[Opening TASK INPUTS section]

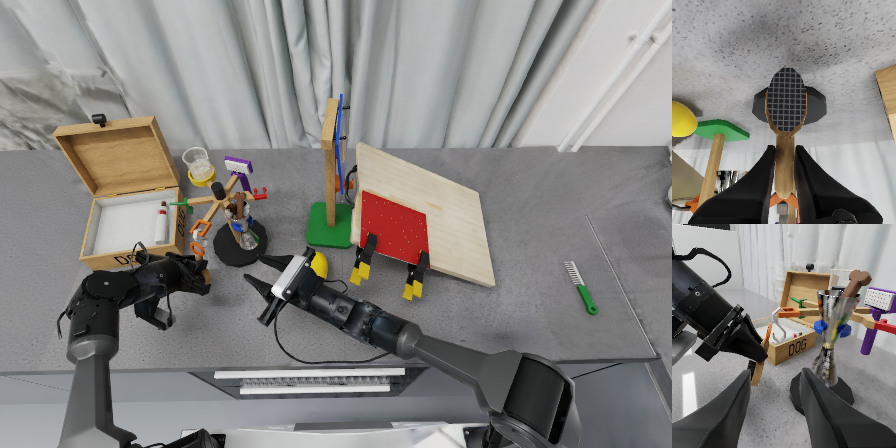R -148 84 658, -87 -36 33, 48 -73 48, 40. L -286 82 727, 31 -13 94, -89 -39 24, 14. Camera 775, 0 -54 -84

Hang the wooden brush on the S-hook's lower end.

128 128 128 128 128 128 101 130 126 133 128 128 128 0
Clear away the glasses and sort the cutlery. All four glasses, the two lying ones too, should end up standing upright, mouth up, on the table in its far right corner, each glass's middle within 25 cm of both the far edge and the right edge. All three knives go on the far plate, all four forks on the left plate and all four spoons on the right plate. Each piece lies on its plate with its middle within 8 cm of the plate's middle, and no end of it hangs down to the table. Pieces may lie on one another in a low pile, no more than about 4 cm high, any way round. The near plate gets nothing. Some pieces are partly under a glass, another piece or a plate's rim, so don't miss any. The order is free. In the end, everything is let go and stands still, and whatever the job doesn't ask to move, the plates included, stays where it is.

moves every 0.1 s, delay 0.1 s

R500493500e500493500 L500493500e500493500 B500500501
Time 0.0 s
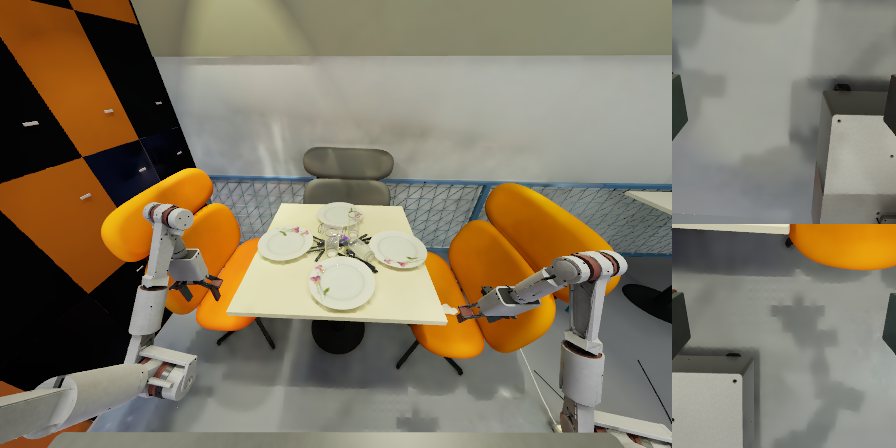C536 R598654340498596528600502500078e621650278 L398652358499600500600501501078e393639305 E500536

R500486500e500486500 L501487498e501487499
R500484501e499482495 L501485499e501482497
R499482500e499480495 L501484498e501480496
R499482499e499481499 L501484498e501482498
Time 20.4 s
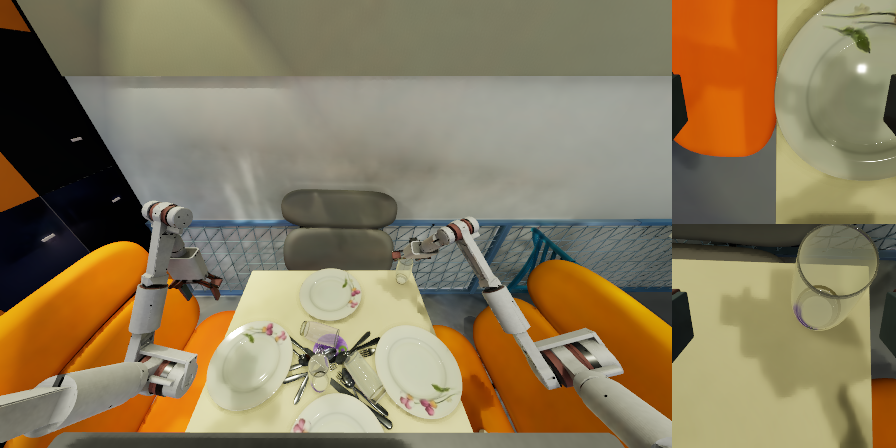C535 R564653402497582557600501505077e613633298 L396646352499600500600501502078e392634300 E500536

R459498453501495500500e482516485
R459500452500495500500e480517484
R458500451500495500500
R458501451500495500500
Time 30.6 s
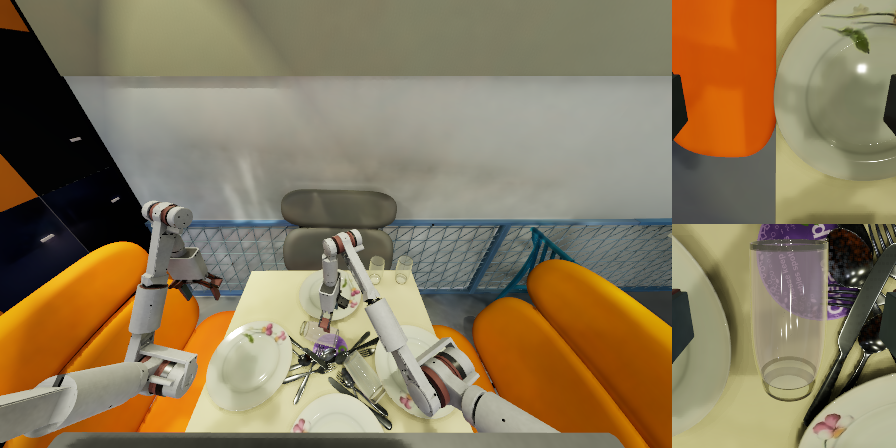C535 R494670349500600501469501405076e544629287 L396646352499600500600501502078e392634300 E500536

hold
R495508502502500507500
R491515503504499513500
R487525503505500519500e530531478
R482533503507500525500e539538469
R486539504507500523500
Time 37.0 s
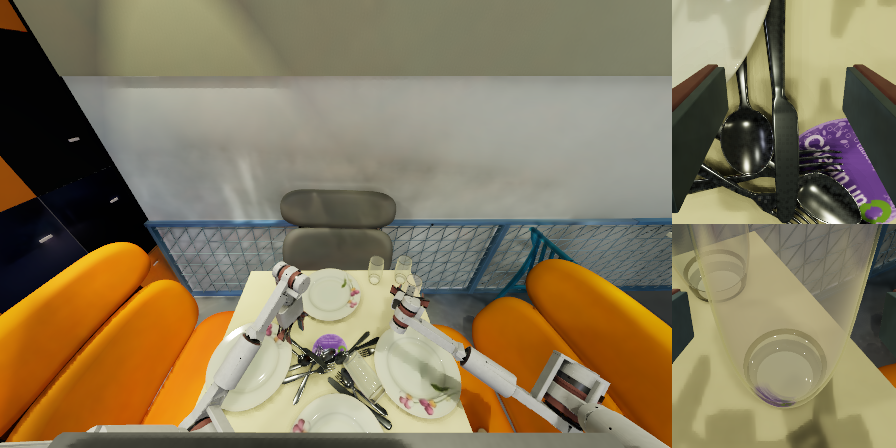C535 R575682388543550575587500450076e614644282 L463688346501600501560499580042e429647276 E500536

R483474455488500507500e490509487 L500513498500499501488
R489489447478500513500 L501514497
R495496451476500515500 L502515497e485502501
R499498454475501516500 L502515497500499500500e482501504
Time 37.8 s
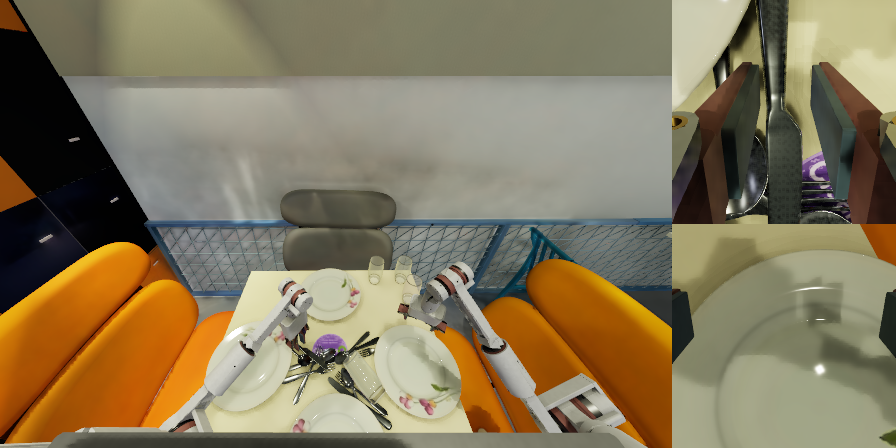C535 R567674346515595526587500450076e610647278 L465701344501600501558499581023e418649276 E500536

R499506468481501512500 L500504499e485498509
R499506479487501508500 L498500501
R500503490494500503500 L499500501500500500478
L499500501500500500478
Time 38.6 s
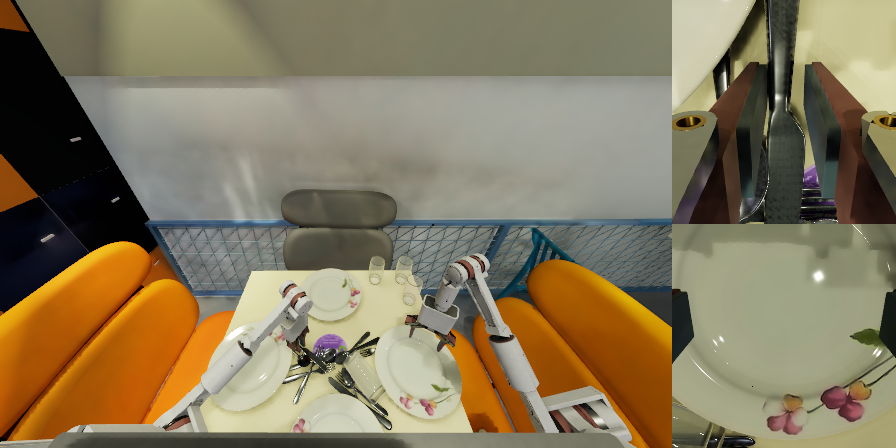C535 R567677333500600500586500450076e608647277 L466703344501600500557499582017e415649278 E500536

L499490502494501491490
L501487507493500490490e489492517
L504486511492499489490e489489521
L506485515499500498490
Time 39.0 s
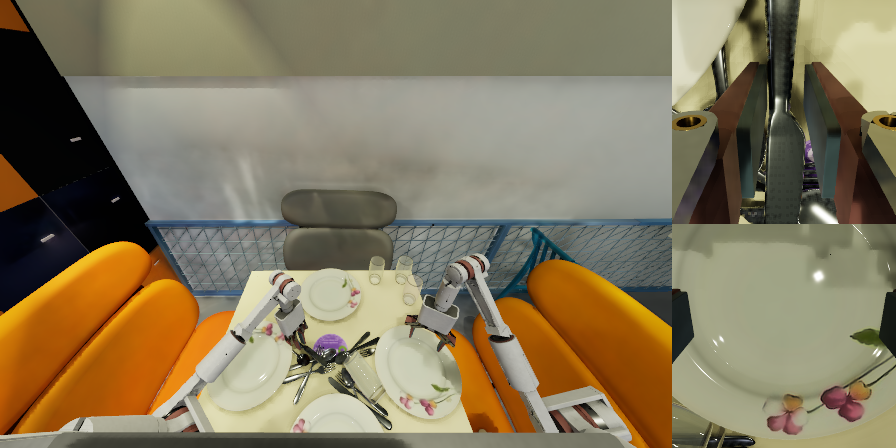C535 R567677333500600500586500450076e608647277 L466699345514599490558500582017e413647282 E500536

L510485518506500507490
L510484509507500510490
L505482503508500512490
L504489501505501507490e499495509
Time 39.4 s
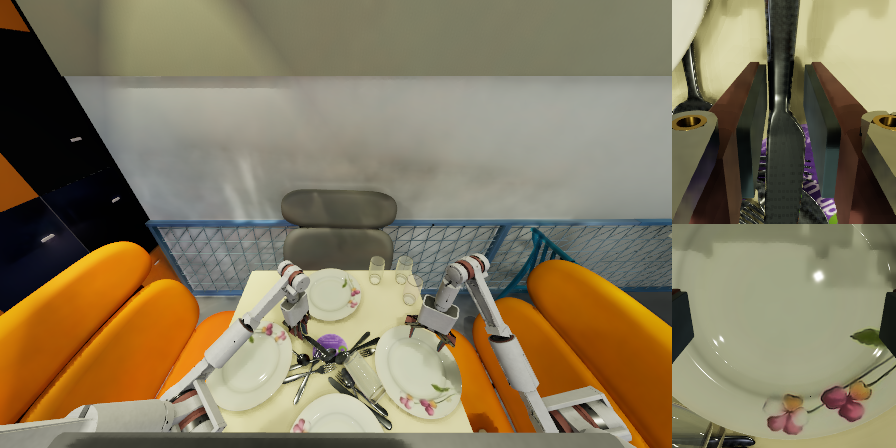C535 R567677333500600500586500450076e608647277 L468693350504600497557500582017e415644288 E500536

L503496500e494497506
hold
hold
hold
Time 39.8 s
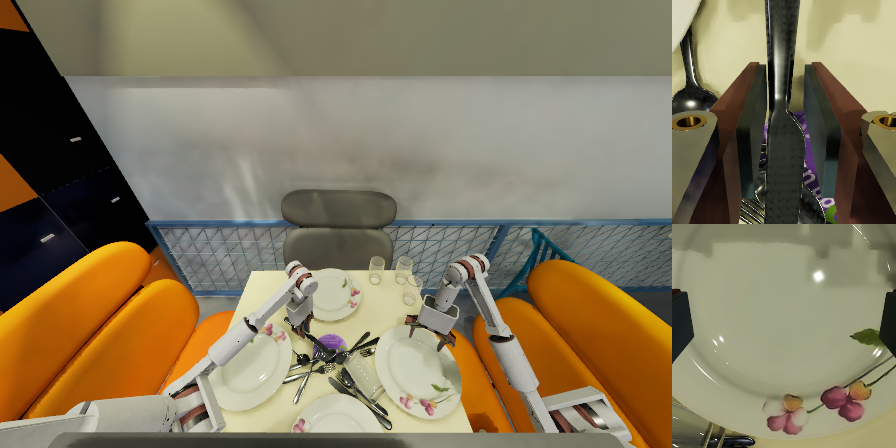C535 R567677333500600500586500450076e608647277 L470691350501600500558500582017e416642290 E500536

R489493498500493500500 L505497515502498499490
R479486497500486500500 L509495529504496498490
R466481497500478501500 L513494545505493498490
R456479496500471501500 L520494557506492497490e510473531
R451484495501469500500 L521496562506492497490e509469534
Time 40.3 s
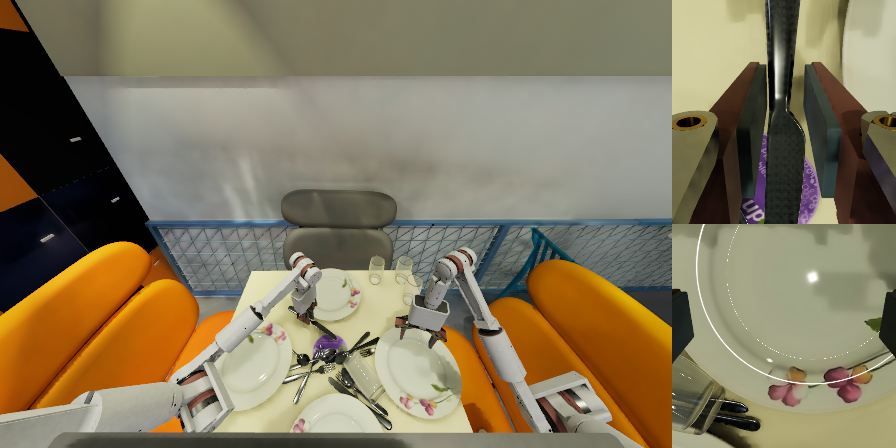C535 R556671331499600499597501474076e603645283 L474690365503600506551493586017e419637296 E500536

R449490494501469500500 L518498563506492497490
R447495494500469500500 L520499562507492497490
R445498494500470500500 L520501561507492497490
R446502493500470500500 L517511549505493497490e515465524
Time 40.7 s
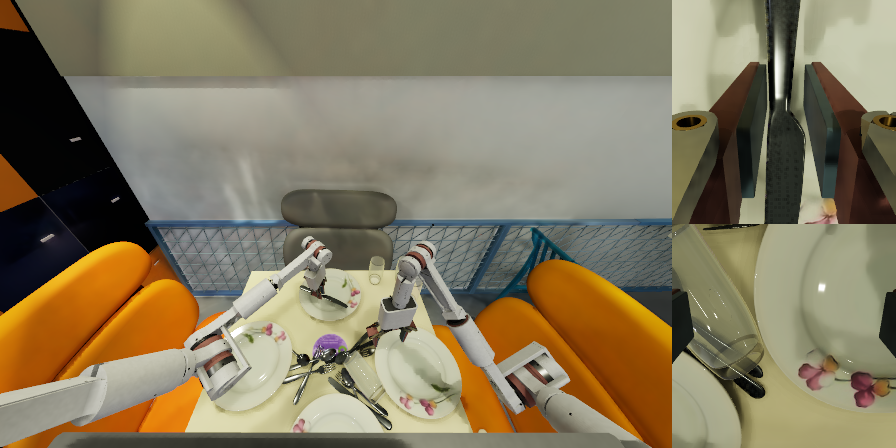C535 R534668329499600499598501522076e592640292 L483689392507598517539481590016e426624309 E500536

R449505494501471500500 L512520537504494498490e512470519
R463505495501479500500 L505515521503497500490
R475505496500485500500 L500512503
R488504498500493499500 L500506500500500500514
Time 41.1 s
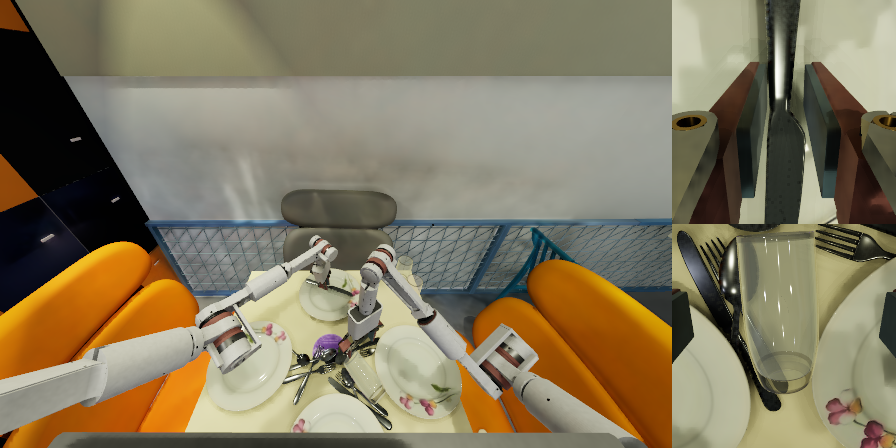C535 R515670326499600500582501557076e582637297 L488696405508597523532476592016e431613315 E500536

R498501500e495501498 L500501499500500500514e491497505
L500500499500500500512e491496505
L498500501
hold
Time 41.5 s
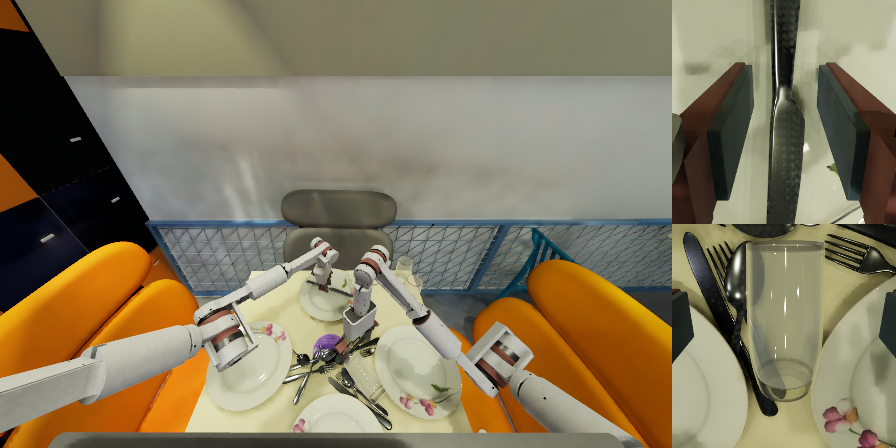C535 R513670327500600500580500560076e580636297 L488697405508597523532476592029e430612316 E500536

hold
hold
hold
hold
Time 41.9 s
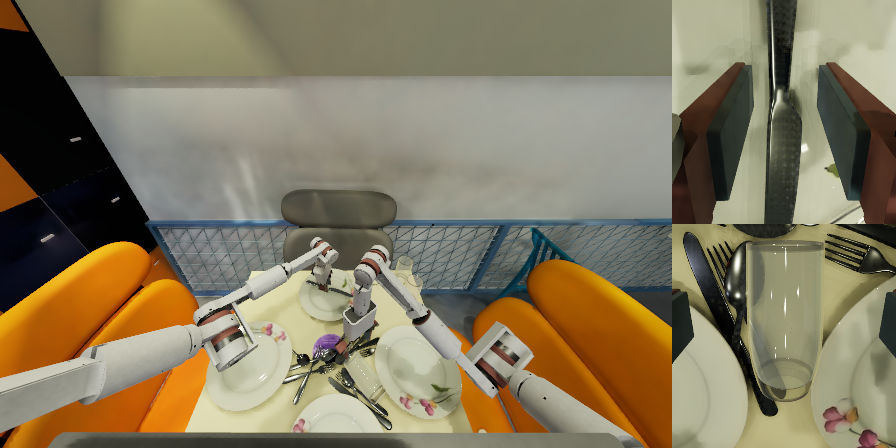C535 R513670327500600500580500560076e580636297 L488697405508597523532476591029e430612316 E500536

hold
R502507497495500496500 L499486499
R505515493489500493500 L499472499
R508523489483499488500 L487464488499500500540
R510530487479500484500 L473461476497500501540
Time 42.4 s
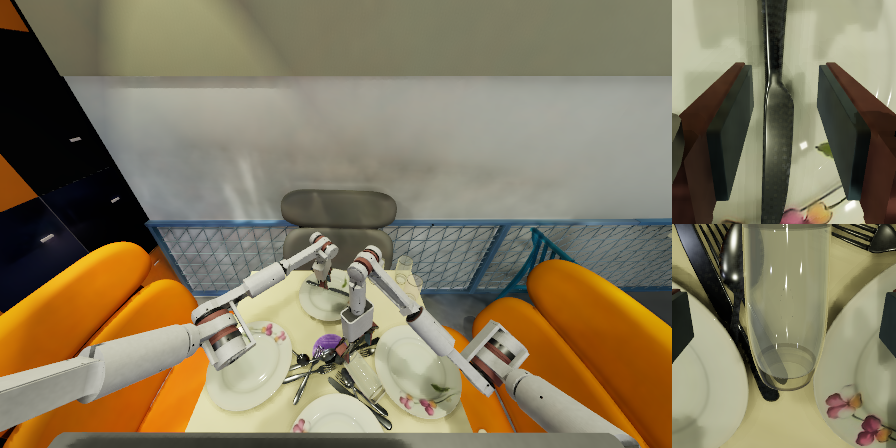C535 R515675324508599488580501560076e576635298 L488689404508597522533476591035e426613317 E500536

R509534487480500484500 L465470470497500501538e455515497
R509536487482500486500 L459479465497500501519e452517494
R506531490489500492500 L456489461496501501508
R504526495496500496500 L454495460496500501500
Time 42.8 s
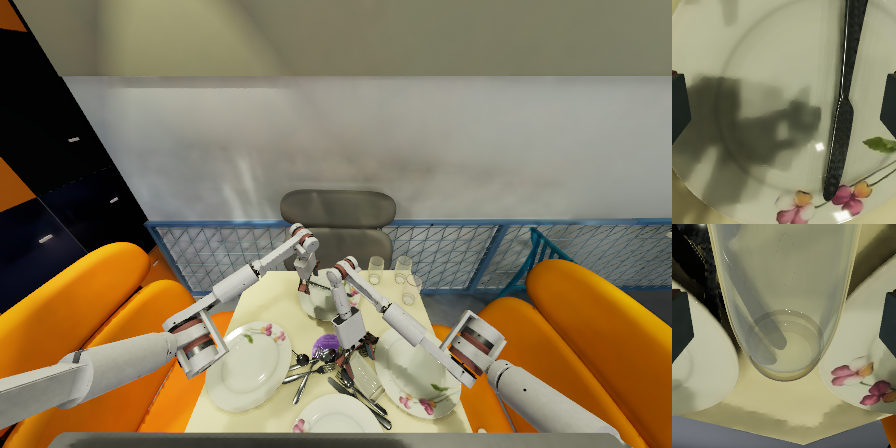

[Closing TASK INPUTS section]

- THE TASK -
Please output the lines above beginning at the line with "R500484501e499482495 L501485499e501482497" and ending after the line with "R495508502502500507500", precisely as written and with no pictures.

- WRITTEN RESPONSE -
R500484501e499482495 L501485499e501482497
R499482500e499480495 L501484498e501480496
R499482499e499481499 L501484498e501482498
Time 20.4 s
C535 R564653402497582557600501505077e613633298 L396646352499600500600501502078e392634300 E500536

R459498453501495500500e482516485
R459500452500495500500e480517484
R458500451500495500500
R458501451500495500500
Time 30.6 s
C535 R494670349500600501469501405076e544629287 L396646352499600500600501502078e392634300 E500536

hold
R495508502502500507500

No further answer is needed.